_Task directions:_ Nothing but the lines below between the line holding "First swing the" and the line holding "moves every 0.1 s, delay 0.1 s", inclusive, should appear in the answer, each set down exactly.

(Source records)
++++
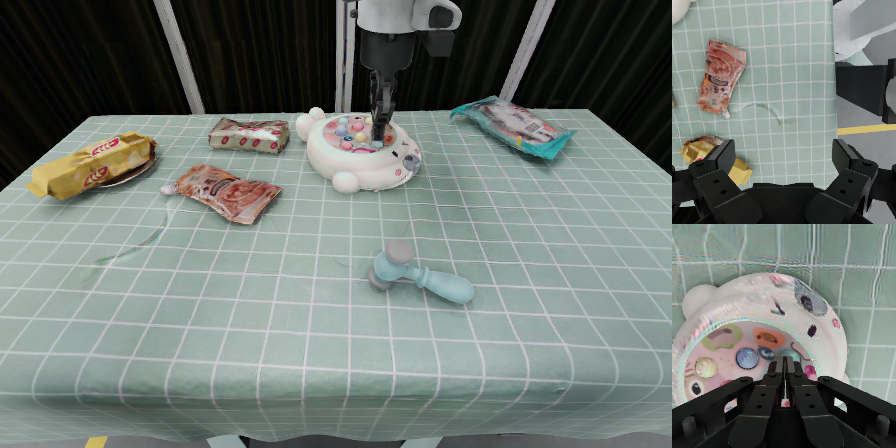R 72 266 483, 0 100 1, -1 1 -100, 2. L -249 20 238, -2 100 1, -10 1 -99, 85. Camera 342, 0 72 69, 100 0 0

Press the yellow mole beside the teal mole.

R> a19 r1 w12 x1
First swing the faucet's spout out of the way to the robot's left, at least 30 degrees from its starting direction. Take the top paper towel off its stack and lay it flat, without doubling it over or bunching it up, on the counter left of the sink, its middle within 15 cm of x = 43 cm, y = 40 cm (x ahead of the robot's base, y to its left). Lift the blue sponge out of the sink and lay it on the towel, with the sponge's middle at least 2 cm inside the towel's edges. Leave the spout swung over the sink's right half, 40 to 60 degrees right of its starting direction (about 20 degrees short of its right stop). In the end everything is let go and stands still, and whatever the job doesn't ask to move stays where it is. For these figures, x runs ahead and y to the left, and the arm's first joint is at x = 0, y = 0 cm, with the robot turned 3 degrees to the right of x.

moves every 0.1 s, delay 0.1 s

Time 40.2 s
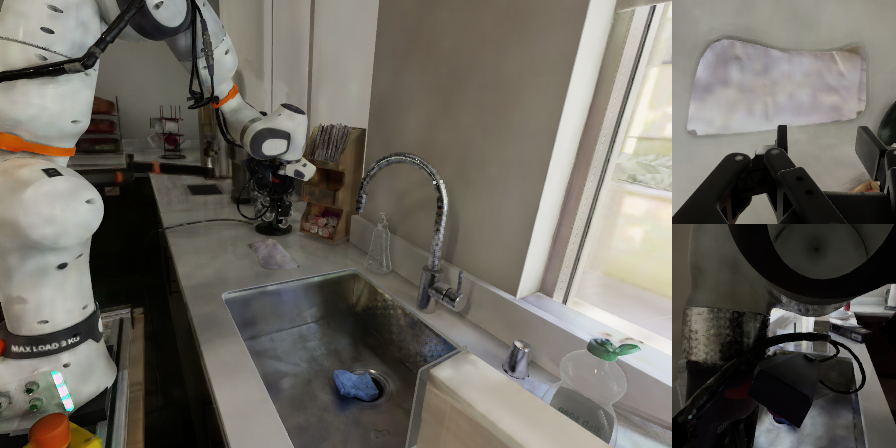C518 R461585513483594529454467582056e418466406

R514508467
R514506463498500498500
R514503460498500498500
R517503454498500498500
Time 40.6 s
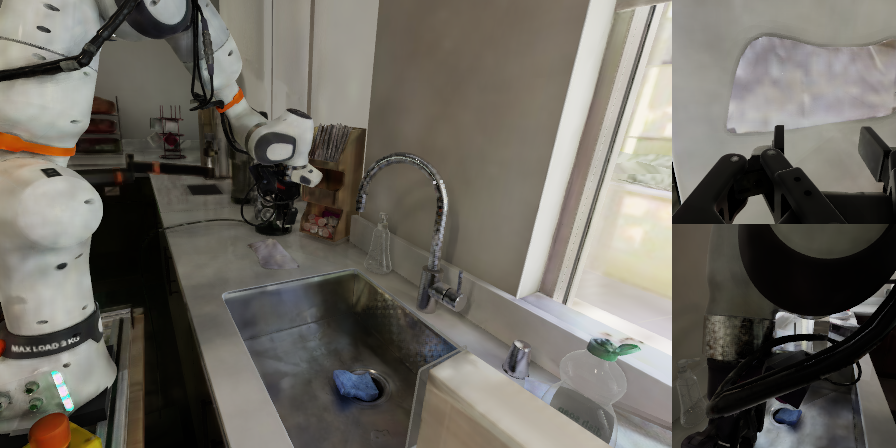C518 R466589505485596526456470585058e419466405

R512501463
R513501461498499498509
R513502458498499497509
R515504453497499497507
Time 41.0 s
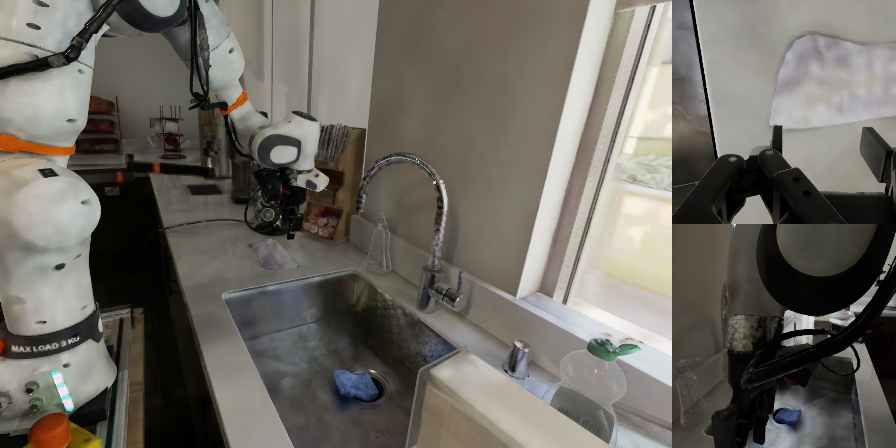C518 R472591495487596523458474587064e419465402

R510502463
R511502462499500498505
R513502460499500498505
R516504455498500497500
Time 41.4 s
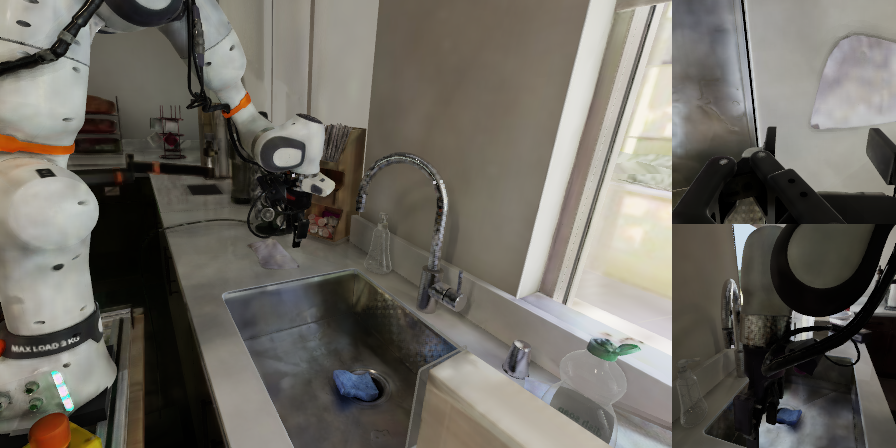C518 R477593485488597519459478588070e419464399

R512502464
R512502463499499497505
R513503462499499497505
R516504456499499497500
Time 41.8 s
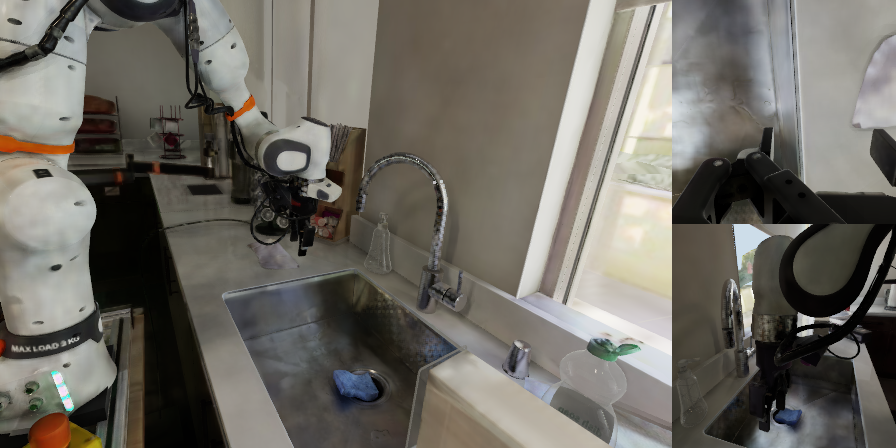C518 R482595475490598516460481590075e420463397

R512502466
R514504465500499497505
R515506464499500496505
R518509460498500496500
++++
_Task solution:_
First swing the faucet's spout out of the way to the robot's left, at least 30 degrees from its starting direction. Take the top paper towel off its stack and lay it flat, without doubling it over or bunching it up, on the counter left of the sink, its middle within 15 cm of x = 43 cm, y = 40 cm (x ahead of the robot's base, y to its left). Lift the blue sponge out of the sink and lay it on the towel, with the sponge's middle at least 2 cm inside the towel's edges. Leave the spout swung over the sink's right half, 40 to 60 degrees right of its starting direction (about 20 degrees short of its right stop). In the end everything is let go and stands still, and whatever the job doesn't ask to move stays where it is. For these figures, x runs ahead and y to the left, and the arm's first joint is at x = 0, y = 0 cm, with the robot turned 3 degrees to the right of x.

moves every 0.1 s, delay 0.1 s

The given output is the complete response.